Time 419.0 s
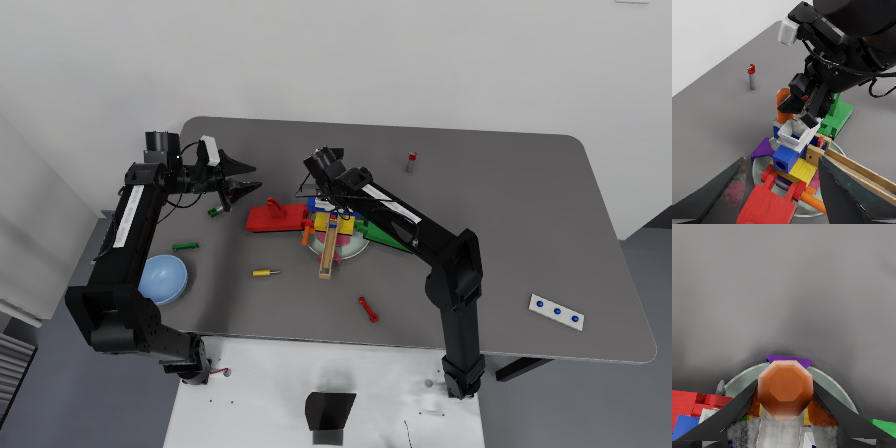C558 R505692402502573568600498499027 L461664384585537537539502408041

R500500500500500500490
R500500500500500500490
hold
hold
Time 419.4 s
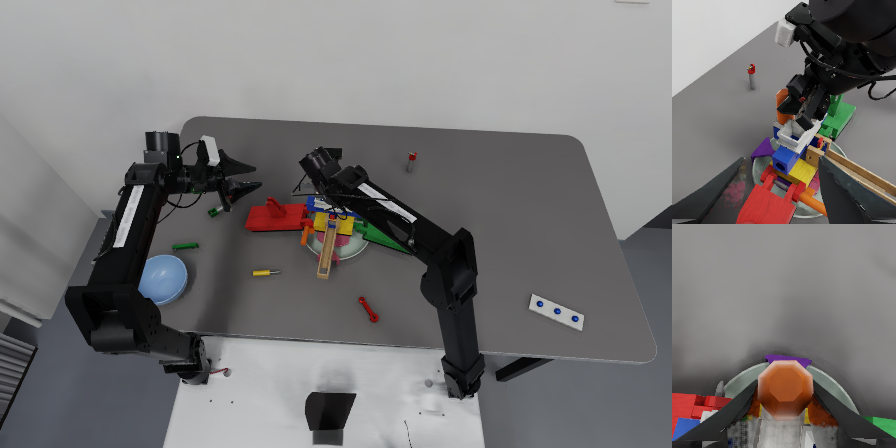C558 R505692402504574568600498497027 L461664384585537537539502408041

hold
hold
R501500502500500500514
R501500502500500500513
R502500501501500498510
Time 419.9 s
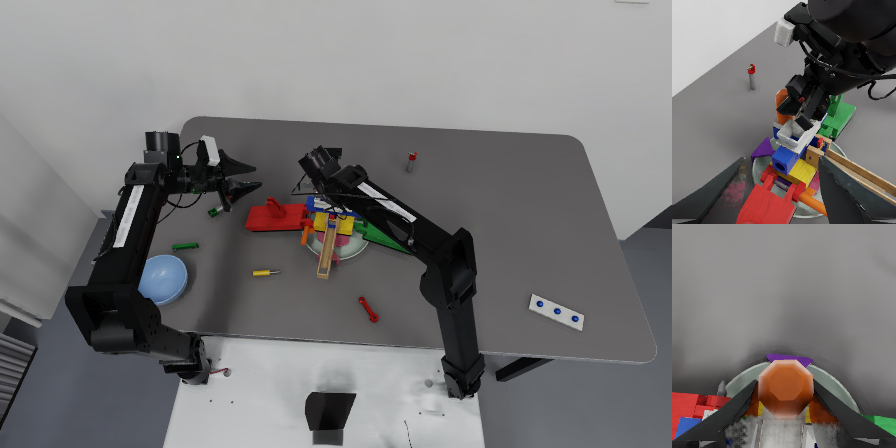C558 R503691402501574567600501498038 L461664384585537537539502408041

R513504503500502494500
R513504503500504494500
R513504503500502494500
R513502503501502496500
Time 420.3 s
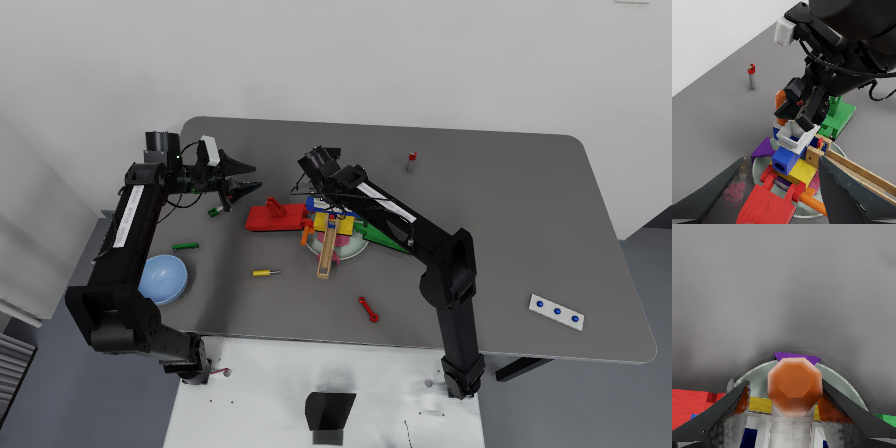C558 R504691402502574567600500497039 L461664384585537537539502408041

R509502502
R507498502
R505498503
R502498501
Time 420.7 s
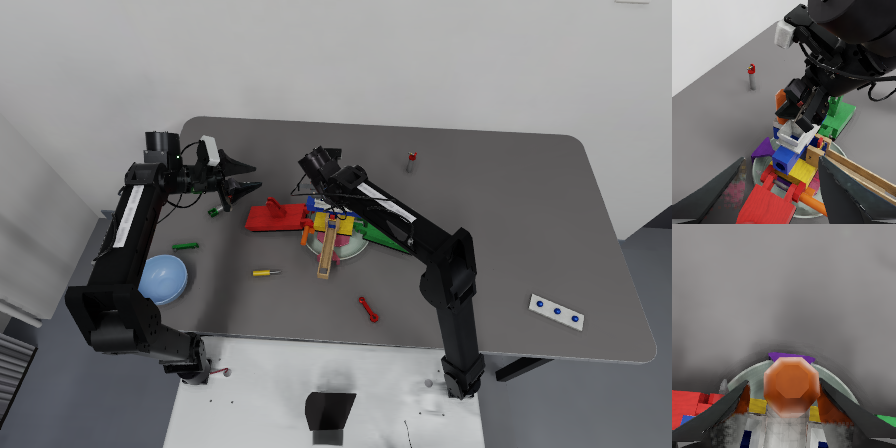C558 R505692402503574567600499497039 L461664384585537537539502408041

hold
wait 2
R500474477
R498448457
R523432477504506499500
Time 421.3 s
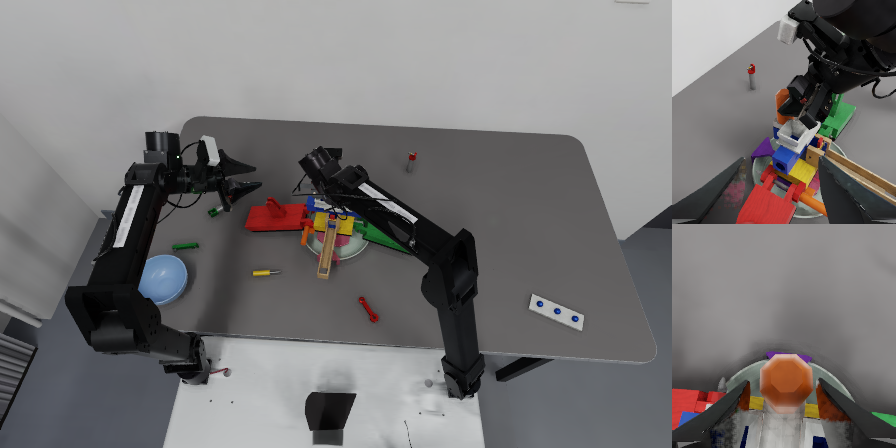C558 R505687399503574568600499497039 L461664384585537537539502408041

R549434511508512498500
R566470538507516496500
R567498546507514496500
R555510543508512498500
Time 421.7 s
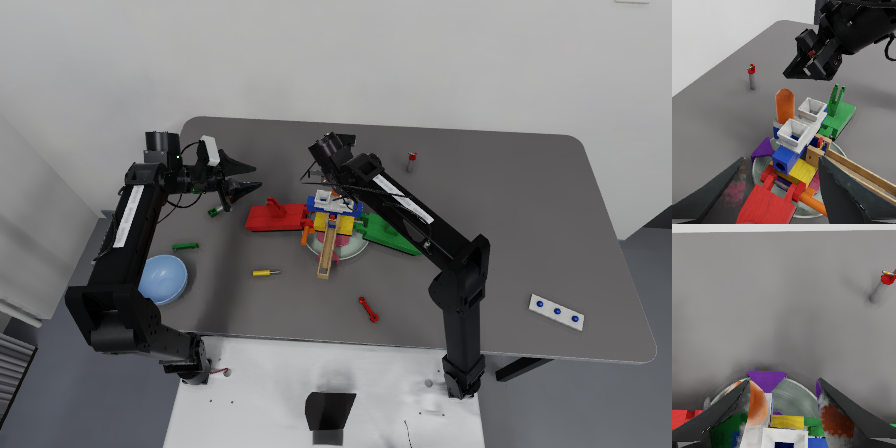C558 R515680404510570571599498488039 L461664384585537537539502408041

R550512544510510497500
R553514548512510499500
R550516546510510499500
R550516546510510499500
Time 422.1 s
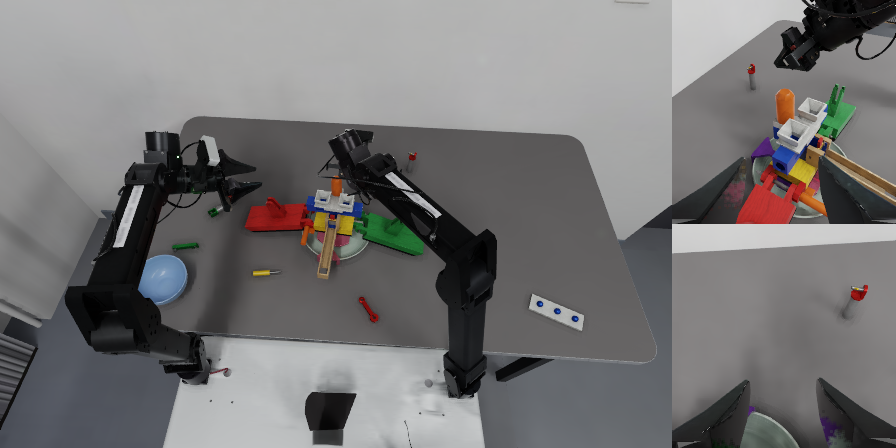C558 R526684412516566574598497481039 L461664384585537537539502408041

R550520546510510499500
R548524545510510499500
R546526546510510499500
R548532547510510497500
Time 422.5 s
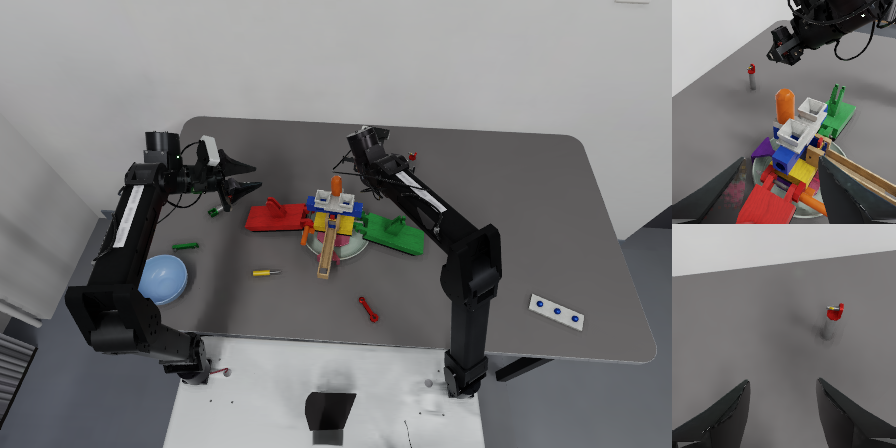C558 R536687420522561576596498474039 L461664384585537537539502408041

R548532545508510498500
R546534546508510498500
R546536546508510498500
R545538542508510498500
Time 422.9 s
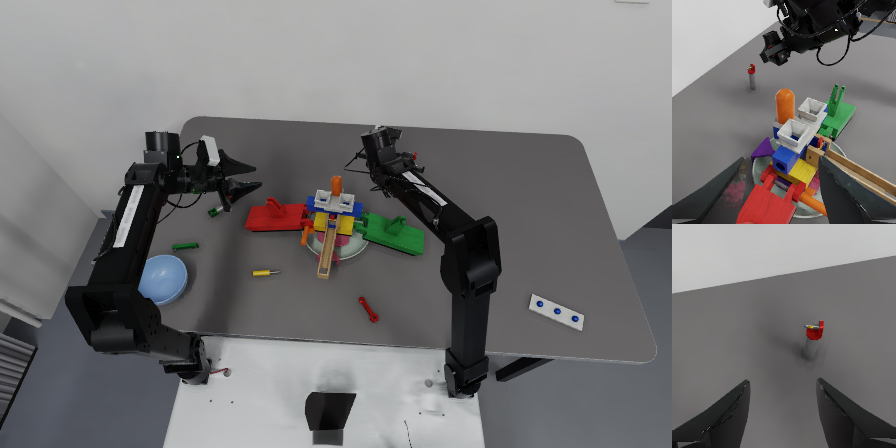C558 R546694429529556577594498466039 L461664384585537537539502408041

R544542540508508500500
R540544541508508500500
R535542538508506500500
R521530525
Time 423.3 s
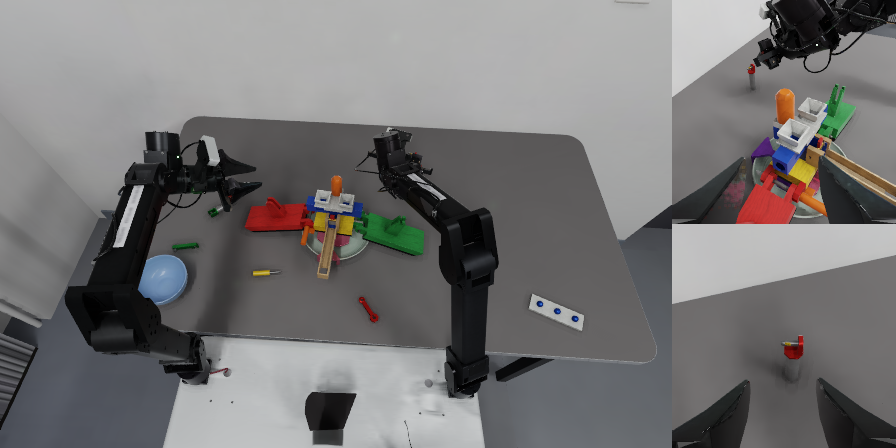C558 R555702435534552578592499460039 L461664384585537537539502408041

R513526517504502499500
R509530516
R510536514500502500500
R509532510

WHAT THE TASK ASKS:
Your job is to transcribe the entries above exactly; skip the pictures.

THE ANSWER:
Time 419.0 s
C558 R505692402502573568600498499027 L461664384585537537539502408041

R500500500500500500490
R500500500500500500490
hold
hold
Time 419.4 s
C558 R505692402504574568600498497027 L461664384585537537539502408041

hold
hold
R501500502500500500514
R501500502500500500513
R502500501501500498510
Time 419.9 s
C558 R503691402501574567600501498038 L461664384585537537539502408041

R513504503500502494500
R513504503500504494500
R513504503500502494500
R513502503501502496500
Time 420.3 s
C558 R504691402502574567600500497039 L461664384585537537539502408041

R509502502
R507498502
R505498503
R502498501
Time 420.7 s
C558 R505692402503574567600499497039 L461664384585537537539502408041

hold
wait 2
R500474477
R498448457
R523432477504506499500
Time 421.3 s
C558 R505687399503574568600499497039 L461664384585537537539502408041

R549434511508512498500
R566470538507516496500
R567498546507514496500
R555510543508512498500
Time 421.7 s
C558 R515680404510570571599498488039 L461664384585537537539502408041

R550512544510510497500
R553514548512510499500
R550516546510510499500
R550516546510510499500
Time 422.1 s
C558 R526684412516566574598497481039 L461664384585537537539502408041

R550520546510510499500
R548524545510510499500
R546526546510510499500
R548532547510510497500
Time 422.5 s
C558 R536687420522561576596498474039 L461664384585537537539502408041

R548532545508510498500
R546534546508510498500
R546536546508510498500
R545538542508510498500
Time 422.9 s
C558 R546694429529556577594498466039 L461664384585537537539502408041

R544542540508508500500
R540544541508508500500
R535542538508506500500
R521530525
Time 423.3 s
C558 R555702435534552578592499460039 L461664384585537537539502408041

R513526517504502499500
R509530516
R510536514500502500500
R509532510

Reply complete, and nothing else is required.